Again, she turned Tilly to face the Shenandoah and charged to attack her head-on. Both Tilly’s small rifle turret and her atmo-thrusters blazed; the former glowing white hot under the stress of repeated fire, the latter screaming to keep the pony aloft in the driving wind and rain. The cavalry mounts had regrouped and formed a defensive line between her and the cruiser. Tilly barreled through them like they were tenpins.

Alarms blared in Gus’s ears as critical systems failed all over the small mount. But it didn’t matter. There was nothing between Tilly and the Shenandoah’s command level now. Even as her thrusters failed Gus confirmed the collision course. She has always known this was how she’d go out: riding Tilly into a blaze of fire.
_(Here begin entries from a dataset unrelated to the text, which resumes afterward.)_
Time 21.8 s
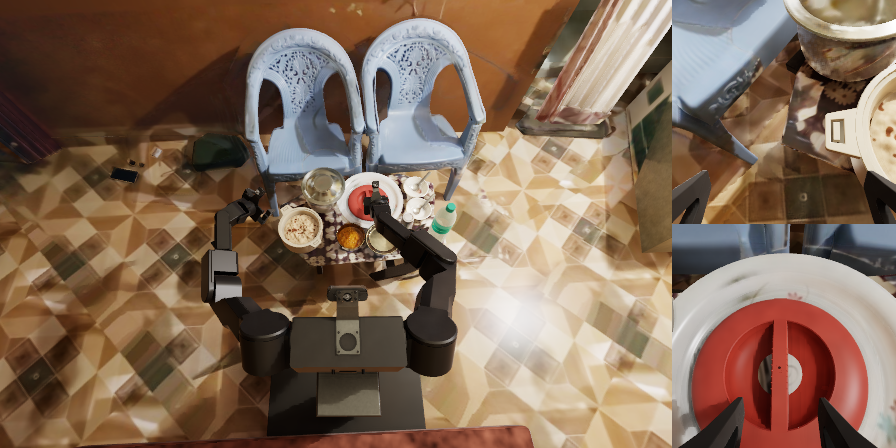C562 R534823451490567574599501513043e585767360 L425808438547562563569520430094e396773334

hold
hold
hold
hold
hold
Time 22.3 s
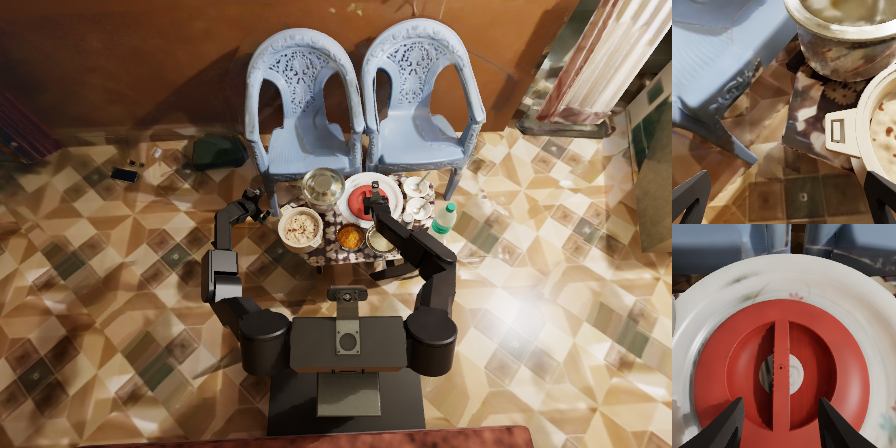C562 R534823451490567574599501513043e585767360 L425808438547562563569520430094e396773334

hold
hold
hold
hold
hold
But if she was going out, she was taking them with her. Too bad Laszlo and his bastard sons were in town.

Another volley from the Shenandoah’s cannons lit up the stormy sky brighter than any flash of lightning. Gus tried to dodge, but Tilly’s thrusters were all but burnt out and couldn’t force the falling pony far enough out of the way. The beam skimmed off Tilly’s belly, but even a glancing blow was enough to toss the mount into the storm, tumbling end over end like a coin.

Gus yanked hard against the yoke reins, fighting to regain control of her plummeting companion. The deafening alarms suddenly stopped and for a horrifying moment, Gus thought the power had failed. But the console display was still lit, with a red, blinking message:

ESCAPE POD 2: READY FOR LAUNCH

No!” Gus roared and slamming her fist down on the screen. “You’re not finished yet! Come on!” She yanked back on the reins with all her might, but Tilly didn’t respond. A moment later the lights went out and threw Gus into tumbling darkness. The saddleroom lights flashed. Then the engine room, the cargo hold, and the saddleroom again. Tilly was trying to lead her to the remaining pod.

No, God damnit!” she yelled, but her spurs were forcibly ejected from the rudder control ports and she was thrown from the saddle. As Tilly tumbled past the Shenandoah and Las Ráfagas into the deeper atmosphere, Gus was thrown bodily from the saddle and back into the engine room. Tilly slammed the saddleroom hatch closed behind her. When Gus slammed a fist against the door, every alarm at Tilly’s disposal erupted at once, and drowned out Gus’s ability to even think.

Covered in coolant and foul-smelling orange sludge, with klaxons ringing in her ears and showers of sparks dazzling her tear-filled eyes, Gus finally did what she was told and scrambled for the pod. She stopped at the entrance to Tilly’s meager cargo hold, once only home to a small beehive and a little contraband, now laden with more riches than she had ever dared imagine.

Was there time to salvage something? Anything? Probably not, but that had never stopped her before.

A moment or two later she reemerged from the cargo hold and raced the final steps to the pod. She threw herself into the can-shaped escape pod and Tilly closed the hatch behind her again. With Gus was safe inside the pod, the alarms stopped and were replaced with a low whickering. Gus pulled her hood up and activated the life support systems. She put her hand against the glass and took one final look at what had been her home, and her friend. “I love you too,” she said, and the tears finally overflowed.

The pod was launched upwards, into the storm, and Gus watched her oldest and only companion left tumble into the churning dark.